Nina Khrushcheva Keynote Speaker at the Opening Ceremony of the 2024 Salzburg Festival
As the great-granddaughter of former Soviet Communist Party leader Nikita Khrushchev, she also has a personal biographical connection to Russian politics. Her commentary appears in major outlets, for which she observes developments and changes in Russian society from various cultural perspectives, reflects on the influence of literature on politics, and discusses the complex relations that shape Russia today.
‘Nina Khrushcheva has been analyzing Putin’s behaviour and inconsistent Western responses to Russia for decades, not shying away from uncomfortable assessments and narratives. As a critic of Putin who is directly affected by this situation, she holds up a mirror to both the “worst barbarian” and faltering democracies,’ says Artistic Director Markus Hinterhäuser, ‘while also striving to respectfully engage with Russian culture.’
As Nina Khrushcheva comments herself about the close relationship between art and politics: ‘The power of Dostoevsky’s Crime and Punishment or Leo Tolstoy’s War and Peace surely lies in their insights into the human condition, not just the Russian one.
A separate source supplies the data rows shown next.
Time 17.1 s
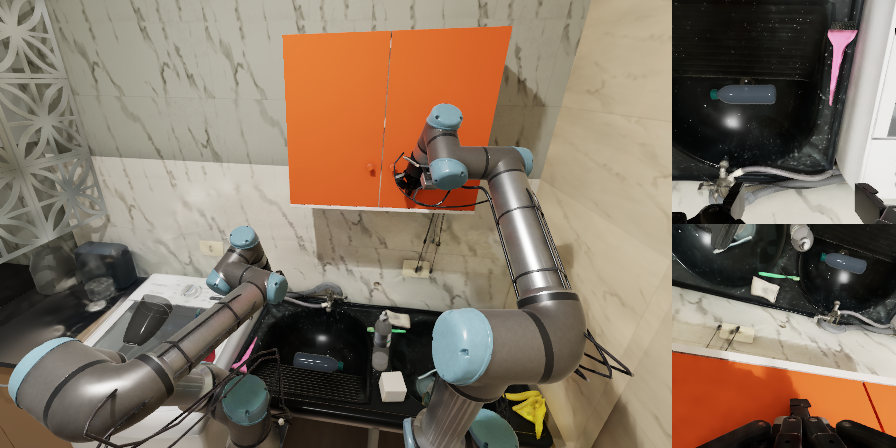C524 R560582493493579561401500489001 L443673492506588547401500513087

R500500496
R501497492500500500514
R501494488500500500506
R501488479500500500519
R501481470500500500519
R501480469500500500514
In any case, refusing to engage with Russian culture will not change Putin’s calculations or force him to withdraw his forces from Ukraine. What it will do is cut off a potential source of information about his objectives and motivations.’ (Project Syndicate, 30 June 2022)
In her keynote speech, Nina Khrushcheva will address one of Fyodor Dostoevsky’s main premises that beauty will save the world. In the current political and cultural environment of war, crisis, animosity and division, what is the role of art?
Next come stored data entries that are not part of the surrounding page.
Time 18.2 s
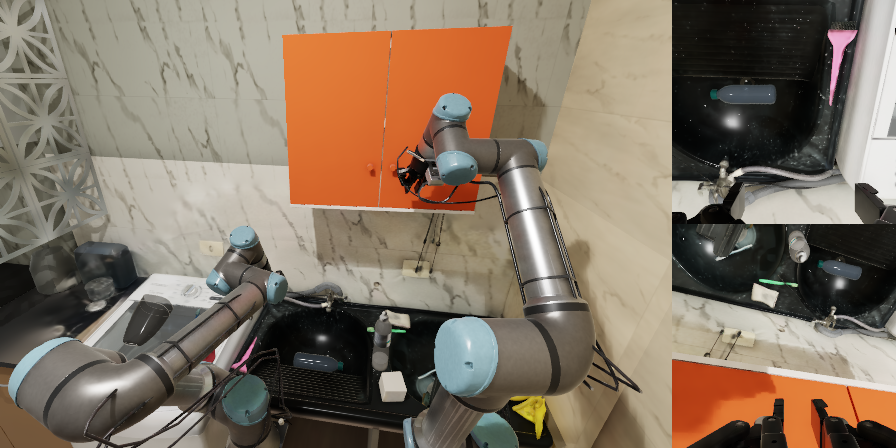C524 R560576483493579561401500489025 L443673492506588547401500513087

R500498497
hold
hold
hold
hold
The opening ceremony takes place at 11:00 a.m. on 26 July at the Felsenreitschule.
Nina Khrushcheva is professor of International Affairs at New School University in New York. She is an editor of and a contributor to Project Syndicate: Association of Newspapers Around the World. Her articles have appeared in Foreign Affairs, The New York Times, The Wall Street Journal, The Financial Times and other international publications. She is the author of several books, including Imagining Nabokov: Russia between Art and Politics (2008) and a co-authored political travelogue In Putin’s Footsteps: Searching for the Soul of an Empire Across Russia’s Eleven Time Zones (2019). Her latest book (forthcoming in Russian) is Nikita Khrushchev: An Outlier of the System.
Recently, Nina Khrushcheva summarized in an article entitled ‘Preparing Russia for Permanent War’: ‘The goal of current Kremlin propaganda is not to convince people that life in Russia is safe and prosperous. It might have started out that way, but as the Ukraine war drags on, Putin has had to adapt. Now, echoing Stalin’s narrative that progress toward socialism brings more challenges, requiring intensification of the class struggle, Putin is using propaganda to prepare Russians for more war.’